Dakota Johnson, fille de Melanie Griffith (Body Double, Le Bûcher des vanités de De Palma) et petite-fille de Tippi Hedren (Les Oiseaux et Marnie d’Hitchcock), a signé une sorte de pacte faustien, en exposant son corps nu dans la calamiteuse franchise 50 nuances de Grey, en échange d’une célébrité mondiale. Depuis, elle semble vouloir prouver qu’elle n’est pas seulement une plastique somptueuse mais également une actrice talentueuse. Mais les temps ont changé : alors que sa grand-mère et sa mère pouvaient compter sur Hitchcock ou De Palma, d’immenses artistes, Dakota ne peut se reposer que sur Luca Guadagnino (A bigger splash, Suspiria), ce qui, avouons-le, n’est pas exactement de la même nature. Elle a d’ailleurs compris son problème et confie désormais ses apparitions à des réalisatrices Maggie Gyllenhaal (The Lost Daughter) et donc Christy Hall (Daddio dont Dakota Johnson est aussi productrice).

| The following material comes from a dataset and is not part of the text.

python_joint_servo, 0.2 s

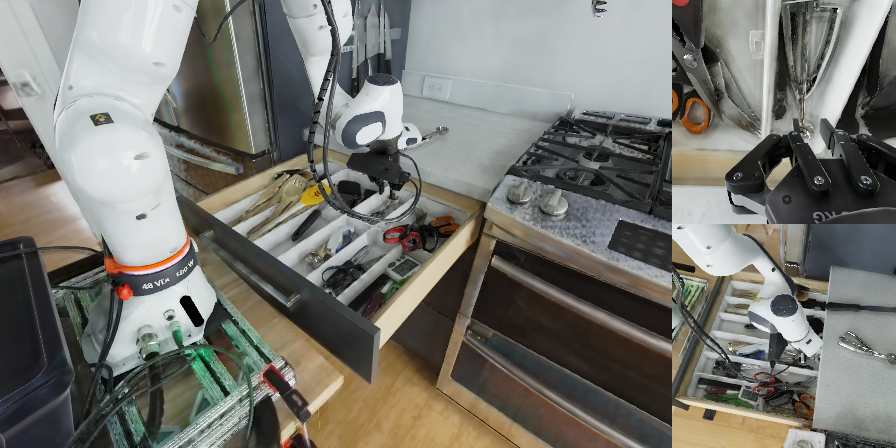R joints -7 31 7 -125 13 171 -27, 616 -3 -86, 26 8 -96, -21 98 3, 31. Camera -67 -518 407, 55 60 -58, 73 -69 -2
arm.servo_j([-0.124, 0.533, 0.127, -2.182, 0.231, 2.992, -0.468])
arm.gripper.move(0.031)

Le défi cinématographique de Daddio ressemble assez à la conversation informelle de My dinner with André de Louis Malle, sauf qu’il s’agit davantage de confessions réciproques. Le dispositif logistique du taxi s’apparente en fait à un confessionnal ou une séance de psychanalyse sur divan, sauf qu’ici le chauffeur s’expose tout autant, sinon plus, que son énigmatique cliente. Tout le film est constitué d’ailleurs d’une compétition bizarre où la cliente et son chauffeur tâcheront de s’épater l’un l’autre et de s’apprivoiser à coups de révélations plus ou moins tordues et fracassantes. Jusqu’au bout de la nuit, chacun essaiera grâce à l’autre de parvenir à trouver sa vérité.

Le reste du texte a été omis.